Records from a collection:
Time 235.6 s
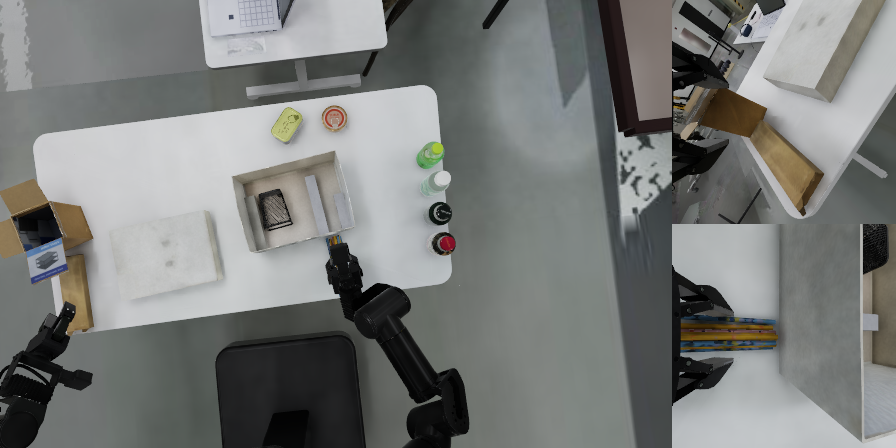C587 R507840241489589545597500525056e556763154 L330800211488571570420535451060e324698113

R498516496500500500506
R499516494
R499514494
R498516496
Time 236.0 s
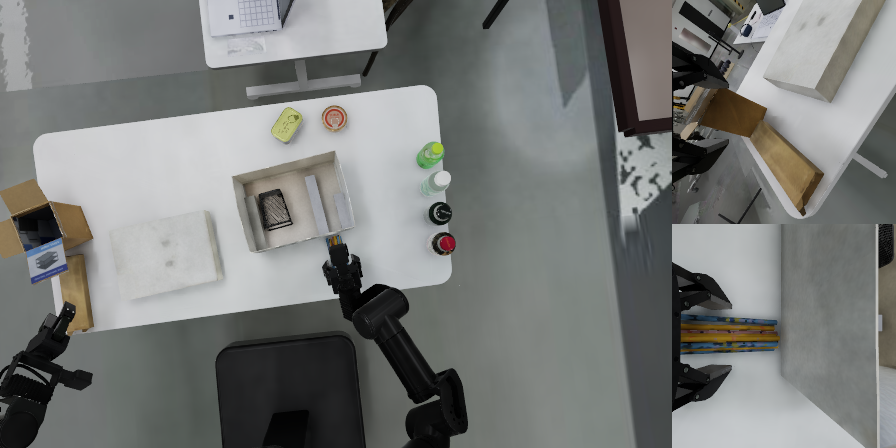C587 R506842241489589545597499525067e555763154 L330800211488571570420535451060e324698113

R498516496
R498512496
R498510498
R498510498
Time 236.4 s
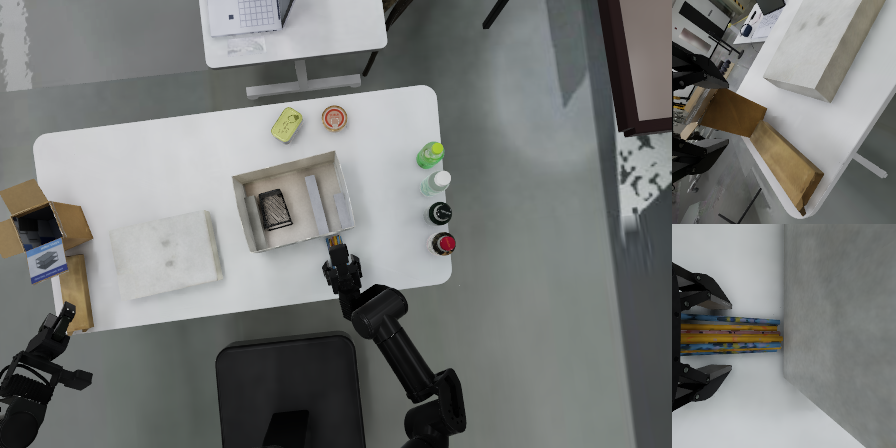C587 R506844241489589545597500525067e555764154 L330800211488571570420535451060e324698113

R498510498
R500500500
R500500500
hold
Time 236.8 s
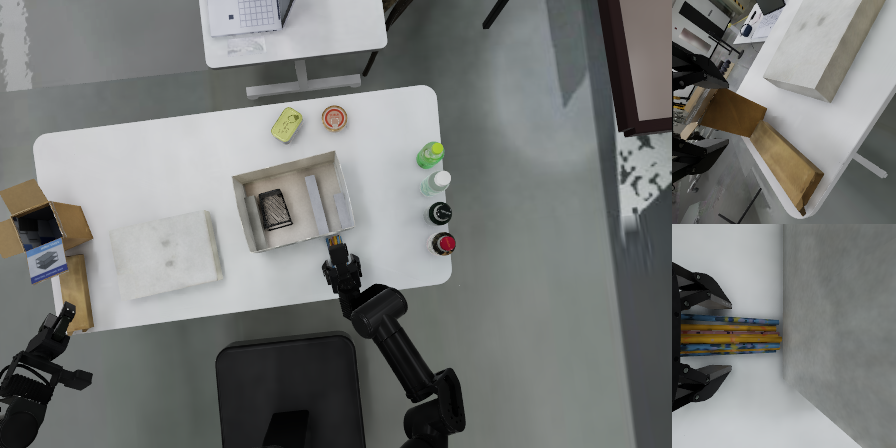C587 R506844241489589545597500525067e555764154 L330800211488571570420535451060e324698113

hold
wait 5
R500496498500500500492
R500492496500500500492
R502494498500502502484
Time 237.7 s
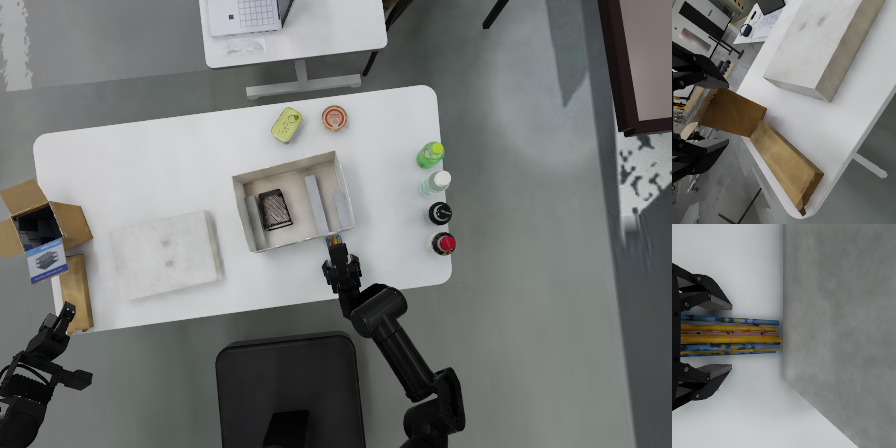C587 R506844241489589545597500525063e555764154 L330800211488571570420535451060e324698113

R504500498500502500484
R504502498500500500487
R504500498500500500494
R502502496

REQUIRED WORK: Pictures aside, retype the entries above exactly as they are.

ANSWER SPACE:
Time 235.6 s
C587 R507840241489589545597500525056e556763154 L330800211488571570420535451060e324698113

R498516496500500500506
R499516494
R499514494
R498516496
Time 236.0 s
C587 R506842241489589545597499525067e555763154 L330800211488571570420535451060e324698113

R498516496
R498512496
R498510498
R498510498
Time 236.4 s
C587 R506844241489589545597500525067e555764154 L330800211488571570420535451060e324698113

R498510498
R500500500
R500500500
hold
Time 236.8 s
C587 R506844241489589545597500525067e555764154 L330800211488571570420535451060e324698113

hold
wait 5
R500496498500500500492
R500492496500500500492
R502494498500502502484
Time 237.7 s
C587 R506844241489589545597500525063e555764154 L330800211488571570420535451060e324698113

R504500498500502500484
R504502498500500500487
R504500498500500500494
R502502496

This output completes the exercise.